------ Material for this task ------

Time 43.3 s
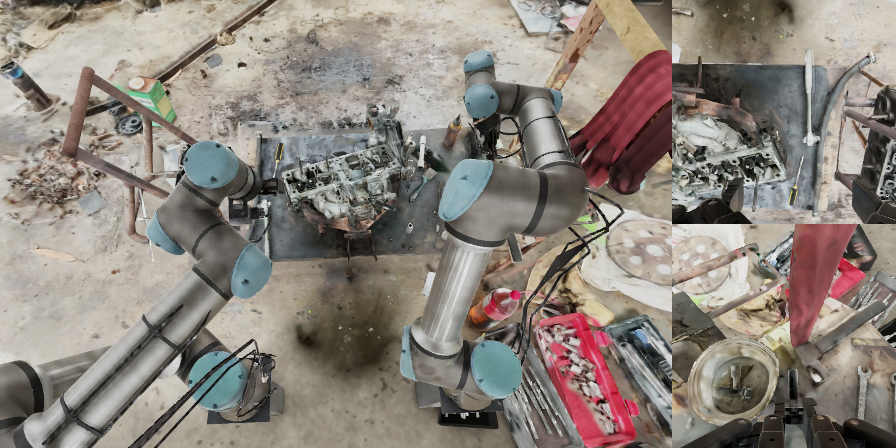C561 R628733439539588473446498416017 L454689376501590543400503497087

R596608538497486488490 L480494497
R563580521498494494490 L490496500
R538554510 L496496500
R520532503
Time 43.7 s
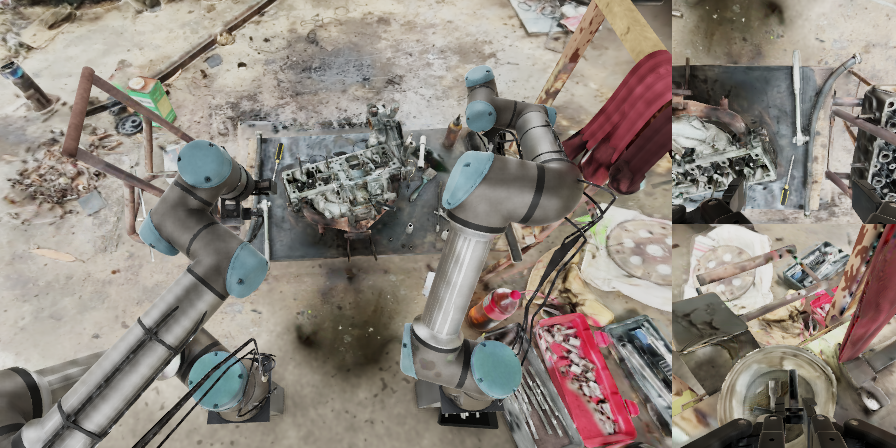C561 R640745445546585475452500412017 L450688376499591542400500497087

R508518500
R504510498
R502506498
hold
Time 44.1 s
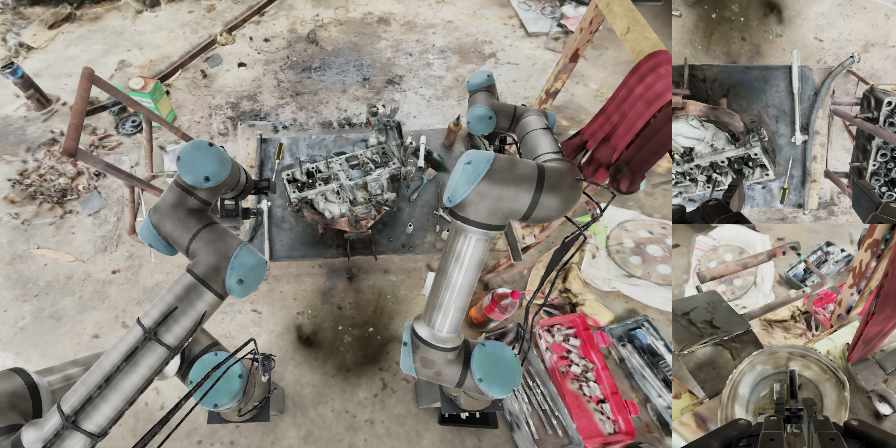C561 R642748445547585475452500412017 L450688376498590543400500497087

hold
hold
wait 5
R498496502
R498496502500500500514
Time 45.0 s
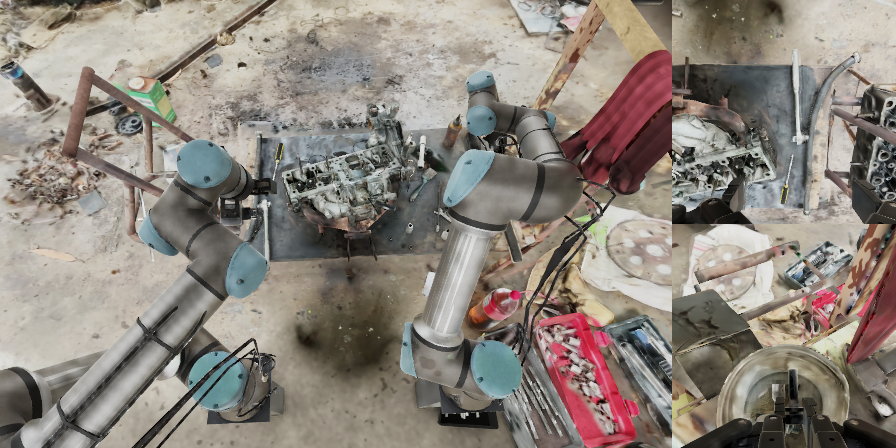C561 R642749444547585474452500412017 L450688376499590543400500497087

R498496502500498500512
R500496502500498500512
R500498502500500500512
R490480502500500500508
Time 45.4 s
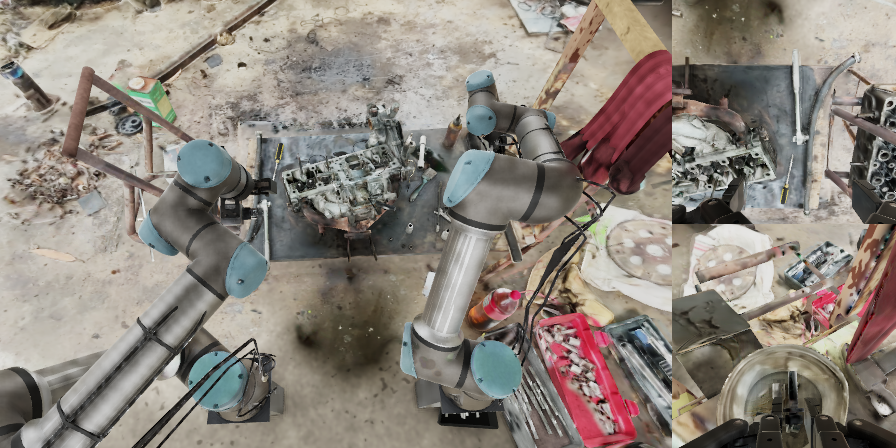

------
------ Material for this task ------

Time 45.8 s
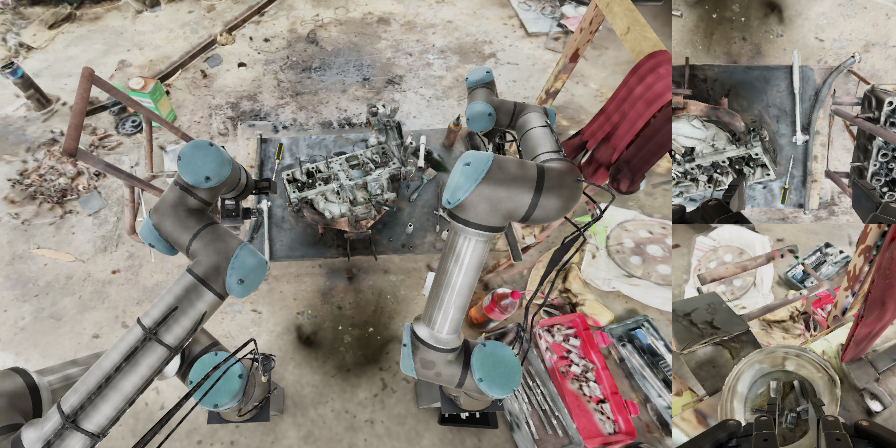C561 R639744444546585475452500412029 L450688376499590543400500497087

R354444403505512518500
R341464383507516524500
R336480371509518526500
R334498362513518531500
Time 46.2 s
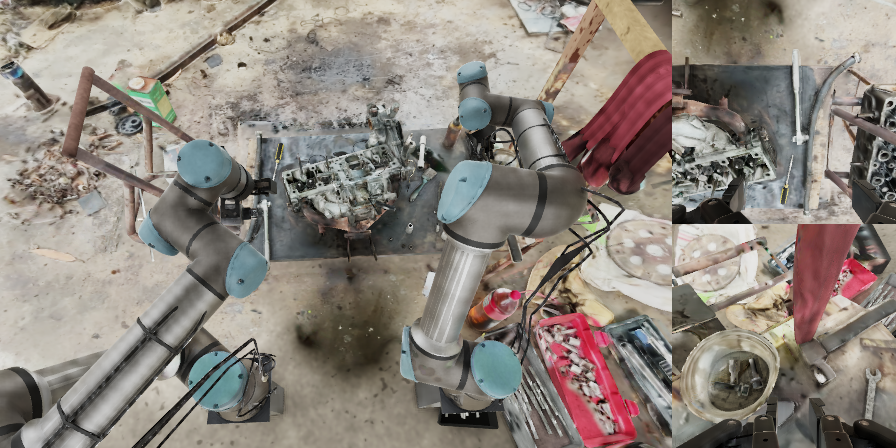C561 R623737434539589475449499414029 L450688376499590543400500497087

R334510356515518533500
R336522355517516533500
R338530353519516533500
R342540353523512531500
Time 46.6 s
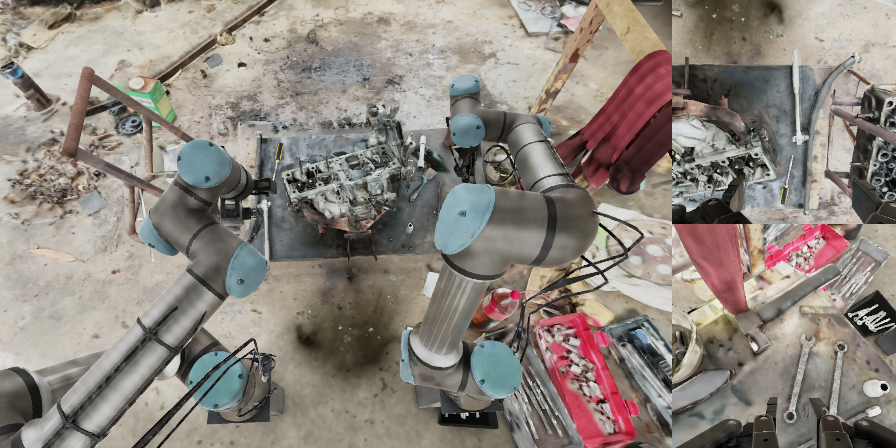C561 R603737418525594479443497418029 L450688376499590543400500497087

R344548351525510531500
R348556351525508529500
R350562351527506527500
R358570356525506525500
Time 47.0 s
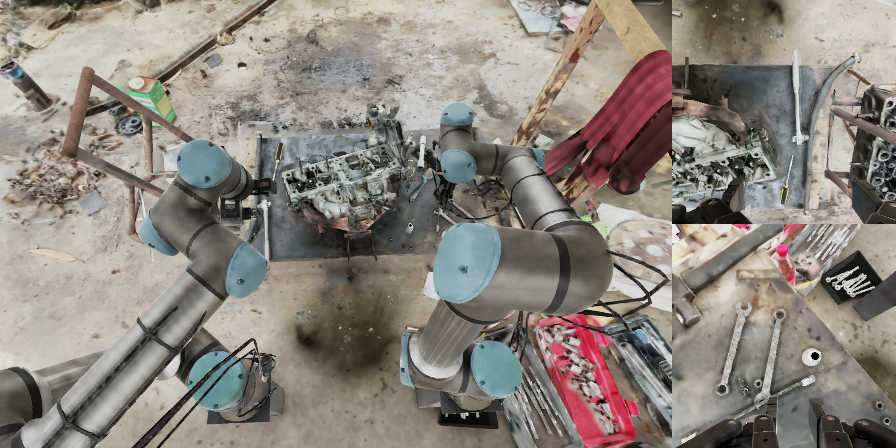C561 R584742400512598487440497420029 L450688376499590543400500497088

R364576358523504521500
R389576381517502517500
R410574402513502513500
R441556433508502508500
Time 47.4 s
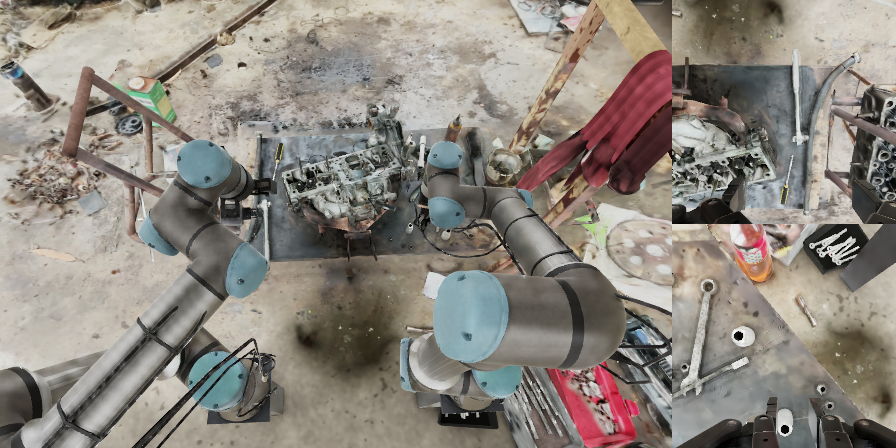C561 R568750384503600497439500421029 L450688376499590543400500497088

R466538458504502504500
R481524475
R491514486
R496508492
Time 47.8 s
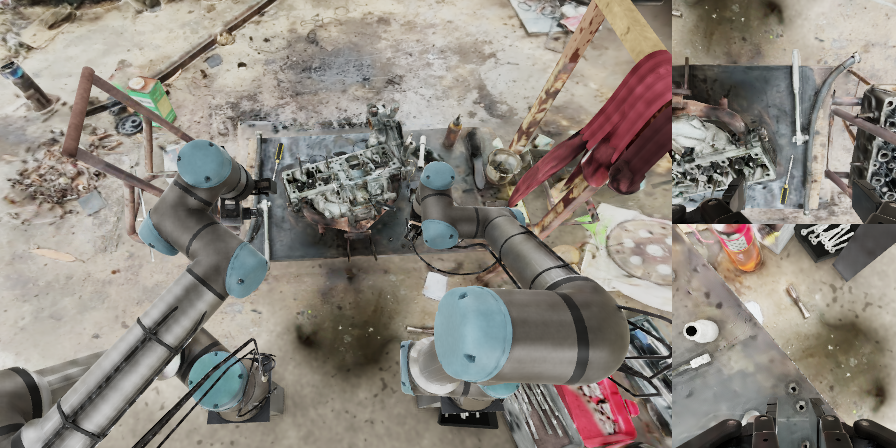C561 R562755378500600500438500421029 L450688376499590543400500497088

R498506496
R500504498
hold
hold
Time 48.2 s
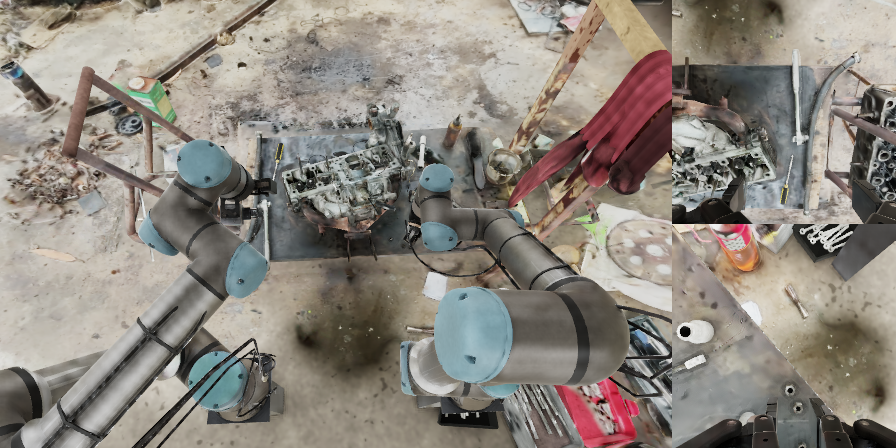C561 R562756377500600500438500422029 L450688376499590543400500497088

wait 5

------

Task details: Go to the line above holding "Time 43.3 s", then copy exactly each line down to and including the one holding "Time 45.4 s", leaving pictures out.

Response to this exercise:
Time 43.3 s
C561 R628733439539588473446498416017 L454689376501590543400503497087

R596608538497486488490 L480494497
R563580521498494494490 L490496500
R538554510 L496496500
R520532503
Time 43.7 s
C561 R640745445546585475452500412017 L450688376499591542400500497087

R508518500
R504510498
R502506498
hold
Time 44.1 s
C561 R642748445547585475452500412017 L450688376498590543400500497087

hold
hold
wait 5
R498496502
R498496502500500500514
Time 45.0 s
C561 R642749444547585474452500412017 L450688376499590543400500497087

R498496502500498500512
R500496502500498500512
R500498502500500500512
R490480502500500500508
Time 45.4 s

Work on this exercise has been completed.